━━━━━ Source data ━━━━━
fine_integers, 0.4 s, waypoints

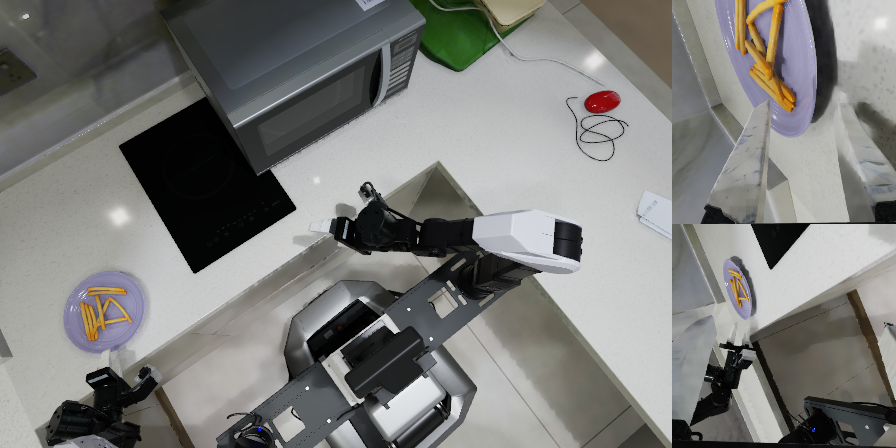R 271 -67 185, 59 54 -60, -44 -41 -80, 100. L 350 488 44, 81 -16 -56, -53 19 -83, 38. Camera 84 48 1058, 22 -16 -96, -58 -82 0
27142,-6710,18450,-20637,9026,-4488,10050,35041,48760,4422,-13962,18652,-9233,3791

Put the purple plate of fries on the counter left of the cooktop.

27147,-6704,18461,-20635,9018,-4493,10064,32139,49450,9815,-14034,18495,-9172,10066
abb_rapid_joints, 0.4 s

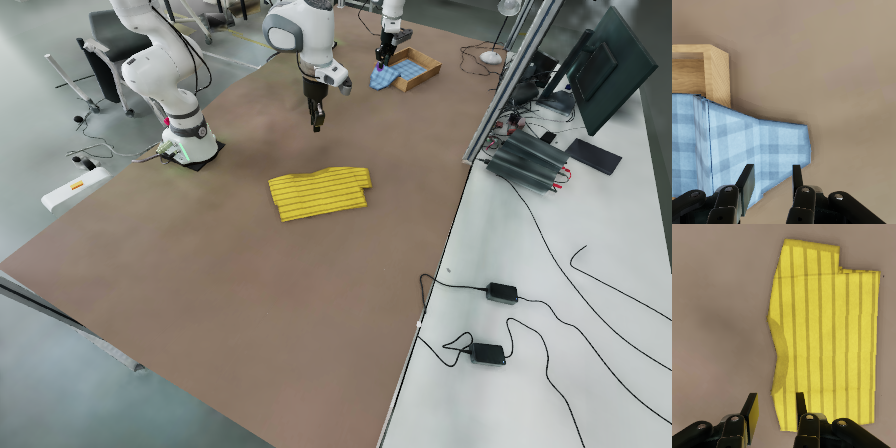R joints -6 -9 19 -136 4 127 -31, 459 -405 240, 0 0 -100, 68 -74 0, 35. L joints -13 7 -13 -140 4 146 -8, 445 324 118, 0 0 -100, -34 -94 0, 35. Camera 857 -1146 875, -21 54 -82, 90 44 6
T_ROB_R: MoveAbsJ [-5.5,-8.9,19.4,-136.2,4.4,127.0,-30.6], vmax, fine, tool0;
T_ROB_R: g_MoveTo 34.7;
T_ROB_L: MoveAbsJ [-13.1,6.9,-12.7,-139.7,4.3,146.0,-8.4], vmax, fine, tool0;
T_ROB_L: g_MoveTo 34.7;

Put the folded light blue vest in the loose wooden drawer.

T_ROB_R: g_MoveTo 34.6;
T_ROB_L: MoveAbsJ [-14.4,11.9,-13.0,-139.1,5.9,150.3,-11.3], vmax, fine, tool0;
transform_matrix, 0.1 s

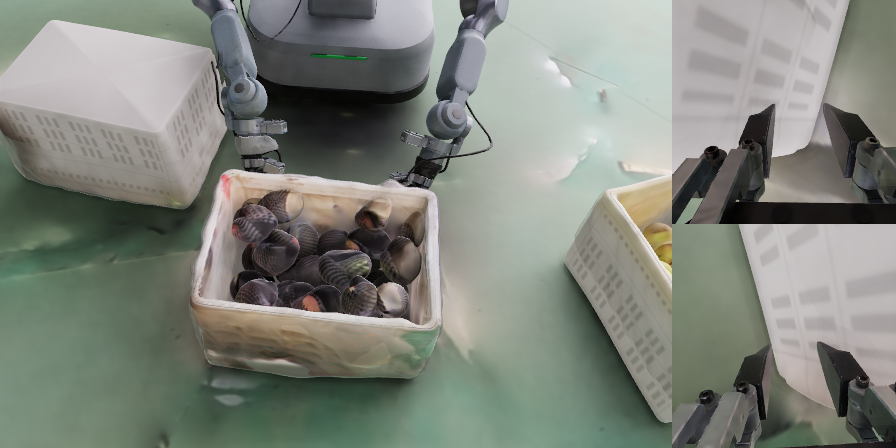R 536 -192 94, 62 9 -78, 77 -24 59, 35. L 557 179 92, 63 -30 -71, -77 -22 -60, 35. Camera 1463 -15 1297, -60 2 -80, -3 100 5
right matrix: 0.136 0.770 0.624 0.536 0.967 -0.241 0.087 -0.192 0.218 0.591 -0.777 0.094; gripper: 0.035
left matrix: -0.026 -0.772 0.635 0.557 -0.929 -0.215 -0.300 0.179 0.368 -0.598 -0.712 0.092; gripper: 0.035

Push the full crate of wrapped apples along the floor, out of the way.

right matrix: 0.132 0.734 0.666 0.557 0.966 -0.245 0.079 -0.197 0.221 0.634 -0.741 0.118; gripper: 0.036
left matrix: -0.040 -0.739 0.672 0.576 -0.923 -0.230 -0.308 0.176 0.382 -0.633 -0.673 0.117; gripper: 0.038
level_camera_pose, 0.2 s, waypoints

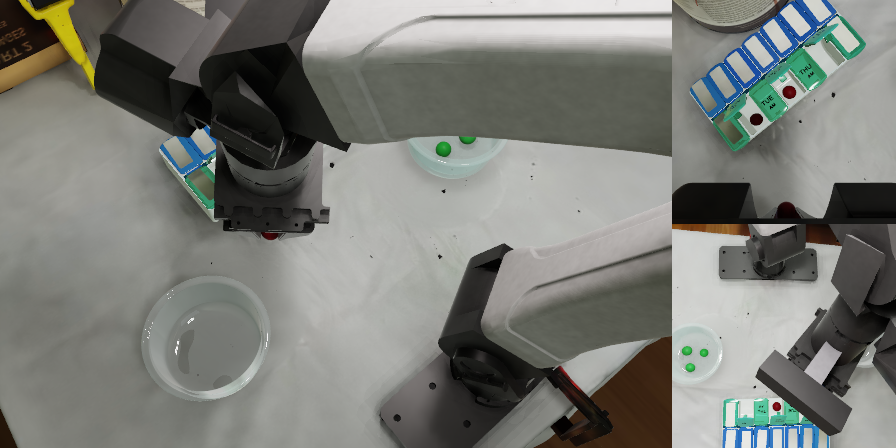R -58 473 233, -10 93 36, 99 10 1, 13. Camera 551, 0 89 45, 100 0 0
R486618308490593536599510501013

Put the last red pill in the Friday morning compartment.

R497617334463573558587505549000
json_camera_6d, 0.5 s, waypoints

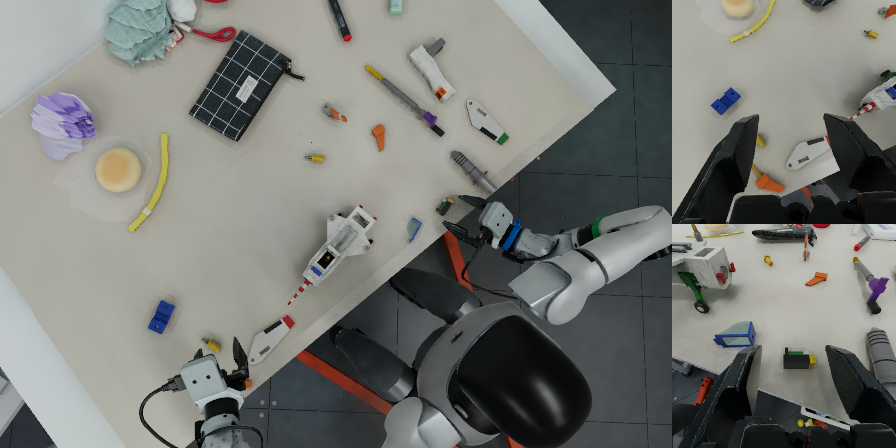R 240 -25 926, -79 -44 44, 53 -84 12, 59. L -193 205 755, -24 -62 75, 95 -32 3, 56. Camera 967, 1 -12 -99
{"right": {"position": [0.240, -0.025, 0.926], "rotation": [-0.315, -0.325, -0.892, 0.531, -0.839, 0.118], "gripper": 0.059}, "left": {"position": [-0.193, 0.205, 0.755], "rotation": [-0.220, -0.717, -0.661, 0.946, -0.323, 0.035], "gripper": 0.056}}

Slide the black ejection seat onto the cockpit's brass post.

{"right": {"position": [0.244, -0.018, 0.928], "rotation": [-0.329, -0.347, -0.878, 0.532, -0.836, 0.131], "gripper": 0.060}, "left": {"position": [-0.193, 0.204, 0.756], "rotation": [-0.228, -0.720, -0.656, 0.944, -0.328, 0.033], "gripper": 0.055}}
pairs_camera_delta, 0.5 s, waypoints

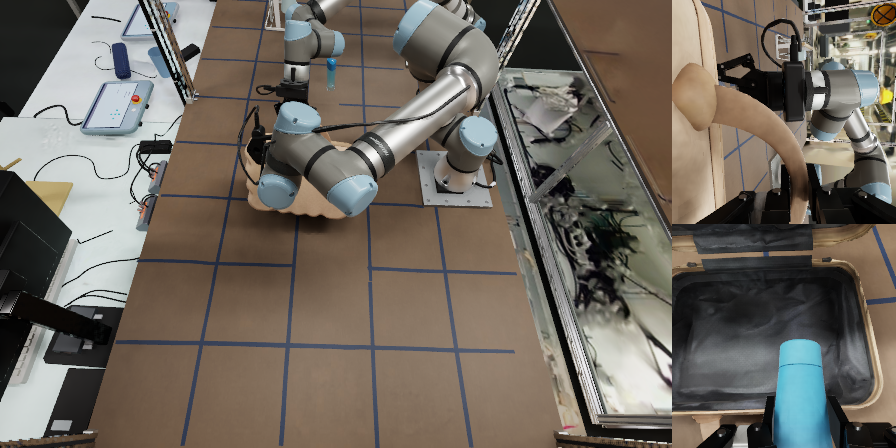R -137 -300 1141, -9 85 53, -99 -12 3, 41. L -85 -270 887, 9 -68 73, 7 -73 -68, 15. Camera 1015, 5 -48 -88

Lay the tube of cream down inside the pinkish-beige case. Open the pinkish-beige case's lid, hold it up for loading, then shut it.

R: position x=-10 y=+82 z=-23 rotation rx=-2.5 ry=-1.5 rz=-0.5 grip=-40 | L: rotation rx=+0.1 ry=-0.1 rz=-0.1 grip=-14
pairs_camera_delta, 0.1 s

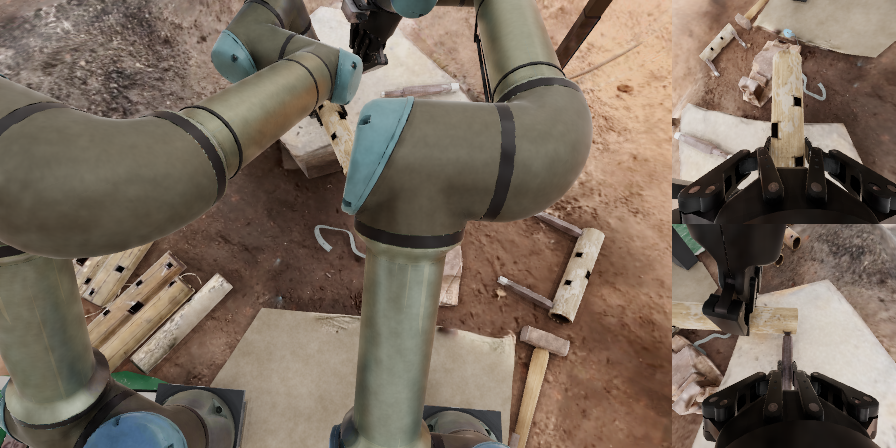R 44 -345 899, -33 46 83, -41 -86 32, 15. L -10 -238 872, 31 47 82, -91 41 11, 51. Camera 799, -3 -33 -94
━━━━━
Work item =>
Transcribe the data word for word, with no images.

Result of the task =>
fine_integers, 0.4 s, waypoints

R 271 -67 185, 59 54 -60, -44 -41 -80, 100. L 350 488 44, 81 -16 -56, -53 19 -83, 38. Camera 84 48 1058, 22 -16 -96, -58 -82 0
27142,-6710,18450,-20637,9026,-4488,10050,35041,48760,4422,-13962,18652,-9233,3791

Put the purple plate of fries on the counter left of the cooktop.

27147,-6704,18461,-20635,9018,-4493,10064,32139,49450,9815,-14034,18495,-9172,10066
abb_rapid_joints, 0.4 s

R joints -6 -9 19 -136 4 127 -31, 459 -405 240, 0 0 -100, 68 -74 0, 35. L joints -13 7 -13 -140 4 146 -8, 445 324 118, 0 0 -100, -34 -94 0, 35. Camera 857 -1146 875, -21 54 -82, 90 44 6
T_ROB_R: MoveAbsJ [-5.5,-8.9,19.4,-136.2,4.4,127.0,-30.6], vmax, fine, tool0;
T_ROB_R: g_MoveTo 34.7;
T_ROB_L: MoveAbsJ [-13.1,6.9,-12.7,-139.7,4.3,146.0,-8.4], vmax, fine, tool0;
T_ROB_L: g_MoveTo 34.7;

Put the folded light blue vest in the loose wooden drawer.

T_ROB_R: g_MoveTo 34.6;
T_ROB_L: MoveAbsJ [-14.4,11.9,-13.0,-139.1,5.9,150.3,-11.3], vmax, fine, tool0;
transform_matrix, 0.1 s

R 536 -192 94, 62 9 -78, 77 -24 59, 35. L 557 179 92, 63 -30 -71, -77 -22 -60, 35. Camera 1463 -15 1297, -60 2 -80, -3 100 5
right matrix: 0.136 0.770 0.624 0.536 0.967 -0.241 0.087 -0.192 0.218 0.591 -0.777 0.094; gripper: 0.035
left matrix: -0.026 -0.772 0.635 0.557 -0.929 -0.215 -0.300 0.179 0.368 -0.598 -0.712 0.092; gripper: 0.035

Push the full crate of wrapped apples along the floor, out of the way.

right matrix: 0.132 0.734 0.666 0.557 0.966 -0.245 0.079 -0.197 0.221 0.634 -0.741 0.118; gripper: 0.036
left matrix: -0.040 -0.739 0.672 0.576 -0.923 -0.230 -0.308 0.176 0.382 -0.633 -0.673 0.117; gripper: 0.038
level_camera_pose, 0.2 s, waypoints

R -58 473 233, -10 93 36, 99 10 1, 13. Camera 551, 0 89 45, 100 0 0
R486618308490593536599510501013

Put the last red pill in the Friday morning compartment.

R497617334463573558587505549000
json_camera_6d, 0.5 s, waypoints

R 240 -25 926, -79 -44 44, 53 -84 12, 59. L -193 205 755, -24 -62 75, 95 -32 3, 56. Camera 967, 1 -12 -99
{"right": {"position": [0.240, -0.025, 0.926], "rotation": [-0.315, -0.325, -0.892, 0.531, -0.839, 0.118], "gripper": 0.059}, "left": {"position": [-0.193, 0.205, 0.755], "rotation": [-0.220, -0.717, -0.661, 0.946, -0.323, 0.035], "gripper": 0.056}}

Slide the black ejection seat onto the cockpit's brass post.

{"right": {"position": [0.244, -0.018, 0.928], "rotation": [-0.329, -0.347, -0.878, 0.532, -0.836, 0.131], "gripper": 0.060}, "left": {"position": [-0.193, 0.204, 0.756], "rotation": [-0.228, -0.720, -0.656, 0.944, -0.328, 0.033], "gripper": 0.055}}
pairs_camera_delta, 0.5 s, waypoints

R -137 -300 1141, -9 85 53, -99 -12 3, 41. L -85 -270 887, 9 -68 73, 7 -73 -68, 15. Camera 1015, 5 -48 -88

Lay the tube of cream down inside the pinkish-beige case. Open the pinkish-beige case's lid, hold it up for loading, then shut it.

R: position x=-10 y=+82 z=-23 rotation rx=-2.5 ry=-1.5 rz=-0.5 grip=-40 | L: rotation rx=+0.1 ry=-0.1 rz=-0.1 grip=-14
pairs_camera_delta, 0.1 s

R 44 -345 899, -33 46 83, -41 -86 32, 15. L -10 -238 872, 31 47 82, -91 41 11, 51. Camera 799, -3 -33 -94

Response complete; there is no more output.